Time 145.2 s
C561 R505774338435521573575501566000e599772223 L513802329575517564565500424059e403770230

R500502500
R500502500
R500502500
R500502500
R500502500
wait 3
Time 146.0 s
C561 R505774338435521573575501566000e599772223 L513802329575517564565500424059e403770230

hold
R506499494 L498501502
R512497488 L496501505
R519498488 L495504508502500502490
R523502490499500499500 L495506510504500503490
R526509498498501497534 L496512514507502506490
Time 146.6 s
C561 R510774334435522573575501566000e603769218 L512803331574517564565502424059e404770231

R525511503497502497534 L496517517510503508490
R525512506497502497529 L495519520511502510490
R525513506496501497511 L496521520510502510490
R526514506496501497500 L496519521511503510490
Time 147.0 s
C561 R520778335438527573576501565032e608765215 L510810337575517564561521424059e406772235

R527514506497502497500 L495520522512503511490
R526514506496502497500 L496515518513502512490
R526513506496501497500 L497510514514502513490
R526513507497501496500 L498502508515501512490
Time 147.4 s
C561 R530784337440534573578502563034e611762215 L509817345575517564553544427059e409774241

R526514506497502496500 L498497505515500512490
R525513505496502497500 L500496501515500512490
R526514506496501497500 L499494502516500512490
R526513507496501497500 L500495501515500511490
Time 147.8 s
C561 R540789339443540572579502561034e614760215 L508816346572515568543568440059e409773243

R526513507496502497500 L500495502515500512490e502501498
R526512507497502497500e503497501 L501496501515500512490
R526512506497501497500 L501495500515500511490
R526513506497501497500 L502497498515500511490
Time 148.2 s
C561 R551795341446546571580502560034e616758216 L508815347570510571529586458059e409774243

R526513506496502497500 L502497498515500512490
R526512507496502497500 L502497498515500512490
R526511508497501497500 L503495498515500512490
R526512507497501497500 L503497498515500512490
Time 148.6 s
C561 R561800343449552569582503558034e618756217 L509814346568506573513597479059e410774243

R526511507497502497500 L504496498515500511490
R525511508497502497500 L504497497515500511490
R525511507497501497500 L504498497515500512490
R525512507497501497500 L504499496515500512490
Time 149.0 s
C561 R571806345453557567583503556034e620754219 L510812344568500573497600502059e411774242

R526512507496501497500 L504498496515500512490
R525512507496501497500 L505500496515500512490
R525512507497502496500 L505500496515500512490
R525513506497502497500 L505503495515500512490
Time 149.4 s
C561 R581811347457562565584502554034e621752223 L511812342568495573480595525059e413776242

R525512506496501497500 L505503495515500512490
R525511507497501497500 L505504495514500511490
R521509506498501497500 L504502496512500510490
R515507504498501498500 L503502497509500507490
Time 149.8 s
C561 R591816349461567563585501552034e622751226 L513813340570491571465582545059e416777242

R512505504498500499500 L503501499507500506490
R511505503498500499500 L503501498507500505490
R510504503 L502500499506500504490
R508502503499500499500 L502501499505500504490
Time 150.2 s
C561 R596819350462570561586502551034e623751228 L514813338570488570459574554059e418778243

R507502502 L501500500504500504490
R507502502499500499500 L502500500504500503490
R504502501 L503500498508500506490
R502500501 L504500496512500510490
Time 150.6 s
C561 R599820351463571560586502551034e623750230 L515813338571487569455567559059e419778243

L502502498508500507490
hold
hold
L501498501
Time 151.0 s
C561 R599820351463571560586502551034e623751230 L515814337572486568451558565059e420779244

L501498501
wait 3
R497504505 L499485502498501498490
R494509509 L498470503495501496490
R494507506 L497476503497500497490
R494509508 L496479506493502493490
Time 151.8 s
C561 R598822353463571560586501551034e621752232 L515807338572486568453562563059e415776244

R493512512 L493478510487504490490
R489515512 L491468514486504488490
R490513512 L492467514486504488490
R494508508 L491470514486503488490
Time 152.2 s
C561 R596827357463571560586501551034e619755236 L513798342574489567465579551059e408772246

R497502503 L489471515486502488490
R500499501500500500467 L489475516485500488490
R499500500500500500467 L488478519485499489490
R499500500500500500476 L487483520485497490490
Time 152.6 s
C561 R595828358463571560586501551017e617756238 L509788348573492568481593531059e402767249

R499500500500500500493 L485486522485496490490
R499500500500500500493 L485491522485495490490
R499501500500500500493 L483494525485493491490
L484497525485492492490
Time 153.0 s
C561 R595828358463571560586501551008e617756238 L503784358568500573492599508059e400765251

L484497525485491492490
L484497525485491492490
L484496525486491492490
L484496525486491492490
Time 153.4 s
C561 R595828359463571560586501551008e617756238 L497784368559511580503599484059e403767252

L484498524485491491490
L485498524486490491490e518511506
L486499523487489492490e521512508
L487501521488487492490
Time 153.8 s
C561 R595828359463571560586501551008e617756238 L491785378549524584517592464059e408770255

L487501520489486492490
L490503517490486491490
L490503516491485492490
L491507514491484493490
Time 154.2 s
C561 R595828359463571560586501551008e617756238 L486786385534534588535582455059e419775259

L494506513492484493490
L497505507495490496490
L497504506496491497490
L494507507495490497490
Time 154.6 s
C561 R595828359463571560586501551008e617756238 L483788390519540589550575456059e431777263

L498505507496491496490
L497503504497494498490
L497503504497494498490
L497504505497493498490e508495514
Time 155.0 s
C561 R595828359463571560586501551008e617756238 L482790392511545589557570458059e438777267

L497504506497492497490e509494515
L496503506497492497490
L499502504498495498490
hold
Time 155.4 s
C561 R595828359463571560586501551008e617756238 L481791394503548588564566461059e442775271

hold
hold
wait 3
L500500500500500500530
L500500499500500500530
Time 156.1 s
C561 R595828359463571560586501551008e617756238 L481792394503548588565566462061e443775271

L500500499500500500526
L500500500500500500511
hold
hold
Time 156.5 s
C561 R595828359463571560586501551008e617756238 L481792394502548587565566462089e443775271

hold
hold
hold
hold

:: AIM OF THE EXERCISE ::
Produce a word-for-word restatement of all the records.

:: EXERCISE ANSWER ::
Time 145.2 s
C561 R505774338435521573575501566000e599772223 L513802329575517564565500424059e403770230

R500502500
R500502500
R500502500
R500502500
R500502500
wait 3
Time 146.0 s
C561 R505774338435521573575501566000e599772223 L513802329575517564565500424059e403770230

hold
R506499494 L498501502
R512497488 L496501505
R519498488 L495504508502500502490
R523502490499500499500 L495506510504500503490
R526509498498501497534 L496512514507502506490
Time 146.6 s
C561 R510774334435522573575501566000e603769218 L512803331574517564565502424059e404770231

R525511503497502497534 L496517517510503508490
R525512506497502497529 L495519520511502510490
R525513506496501497511 L496521520510502510490
R526514506496501497500 L496519521511503510490
Time 147.0 s
C561 R520778335438527573576501565032e608765215 L510810337575517564561521424059e406772235

R527514506497502497500 L495520522512503511490
R526514506496502497500 L496515518513502512490
R526513506496501497500 L497510514514502513490
R526513507497501496500 L498502508515501512490
Time 147.4 s
C561 R530784337440534573578502563034e611762215 L509817345575517564553544427059e409774241

R526514506497502496500 L498497505515500512490
R525513505496502497500 L500496501515500512490
R526514506496501497500 L499494502516500512490
R526513507496501497500 L500495501515500511490
Time 147.8 s
C561 R540789339443540572579502561034e614760215 L508816346572515568543568440059e409773243

R526513507496502497500 L500495502515500512490e502501498
R526512507497502497500e503497501 L501496501515500512490
R526512506497501497500 L501495500515500511490
R526513506497501497500 L502497498515500511490
Time 148.2 s
C561 R551795341446546571580502560034e616758216 L508815347570510571529586458059e409774243

R526513506496502497500 L502497498515500512490
R526512507496502497500 L502497498515500512490
R526511508497501497500 L503495498515500512490
R526512507497501497500 L503497498515500512490
Time 148.6 s
C561 R561800343449552569582503558034e618756217 L509814346568506573513597479059e410774243

R526511507497502497500 L504496498515500511490
R525511508497502497500 L504497497515500511490
R525511507497501497500 L504498497515500512490
R525512507497501497500 L504499496515500512490
Time 149.0 s
C561 R571806345453557567583503556034e620754219 L510812344568500573497600502059e411774242

R526512507496501497500 L504498496515500512490
R525512507496501497500 L505500496515500512490
R525512507497502496500 L505500496515500512490
R525513506497502497500 L505503495515500512490
Time 149.4 s
C561 R581811347457562565584502554034e621752223 L511812342568495573480595525059e413776242

R525512506496501497500 L505503495515500512490
R525511507497501497500 L505504495514500511490
R521509506498501497500 L504502496512500510490
R515507504498501498500 L503502497509500507490
Time 149.8 s
C561 R591816349461567563585501552034e622751226 L513813340570491571465582545059e416777242

R512505504498500499500 L503501499507500506490
R511505503498500499500 L503501498507500505490
R510504503 L502500499506500504490
R508502503499500499500 L502501499505500504490
Time 150.2 s
C561 R596819350462570561586502551034e623751228 L514813338570488570459574554059e418778243

R507502502 L501500500504500504490
R507502502499500499500 L502500500504500503490
R504502501 L503500498508500506490
R502500501 L504500496512500510490
Time 150.6 s
C561 R599820351463571560586502551034e623750230 L515813338571487569455567559059e419778243

L502502498508500507490
hold
hold
L501498501
Time 151.0 s
C561 R599820351463571560586502551034e623751230 L515814337572486568451558565059e420779244

L501498501
wait 3
R497504505 L499485502498501498490
R494509509 L498470503495501496490
R494507506 L497476503497500497490
R494509508 L496479506493502493490
Time 151.8 s
C561 R598822353463571560586501551034e621752232 L515807338572486568453562563059e415776244

R493512512 L493478510487504490490
R489515512 L491468514486504488490
R490513512 L492467514486504488490
R494508508 L491470514486503488490
Time 152.2 s
C561 R596827357463571560586501551034e619755236 L513798342574489567465579551059e408772246

R497502503 L489471515486502488490
R500499501500500500467 L489475516485500488490
R499500500500500500467 L488478519485499489490
R499500500500500500476 L487483520485497490490
Time 152.6 s
C561 R595828358463571560586501551017e617756238 L509788348573492568481593531059e402767249

R499500500500500500493 L485486522485496490490
R499500500500500500493 L485491522485495490490
R499501500500500500493 L483494525485493491490
L484497525485492492490
Time 153.0 s
C561 R595828358463571560586501551008e617756238 L503784358568500573492599508059e400765251

L484497525485491492490
L484497525485491492490
L484496525486491492490
L484496525486491492490
Time 153.4 s
C561 R595828359463571560586501551008e617756238 L497784368559511580503599484059e403767252

L484498524485491491490
L485498524486490491490e518511506
L486499523487489492490e521512508
L487501521488487492490
Time 153.8 s
C561 R595828359463571560586501551008e617756238 L491785378549524584517592464059e408770255

L487501520489486492490
L490503517490486491490
L490503516491485492490
L491507514491484493490
Time 154.2 s
C561 R595828359463571560586501551008e617756238 L486786385534534588535582455059e419775259

L494506513492484493490
L497505507495490496490
L497504506496491497490
L494507507495490497490
Time 154.6 s
C561 R595828359463571560586501551008e617756238 L483788390519540589550575456059e431777263

L498505507496491496490
L497503504497494498490
L497503504497494498490
L497504505497493498490e508495514
Time 155.0 s
C561 R595828359463571560586501551008e617756238 L482790392511545589557570458059e438777267

L497504506497492497490e509494515
L496503506497492497490
L499502504498495498490
hold
Time 155.4 s
C561 R595828359463571560586501551008e617756238 L481791394503548588564566461059e442775271

hold
hold
wait 3
L500500500500500500530
L500500499500500500530
Time 156.1 s
C561 R595828359463571560586501551008e617756238 L481792394503548588565566462061e443775271

L500500499500500500526
L500500500500500500511
hold
hold
Time 156.5 s
C561 R595828359463571560586501551008e617756238 L481792394502548587565566462089e443775271

hold
hold
hold
hold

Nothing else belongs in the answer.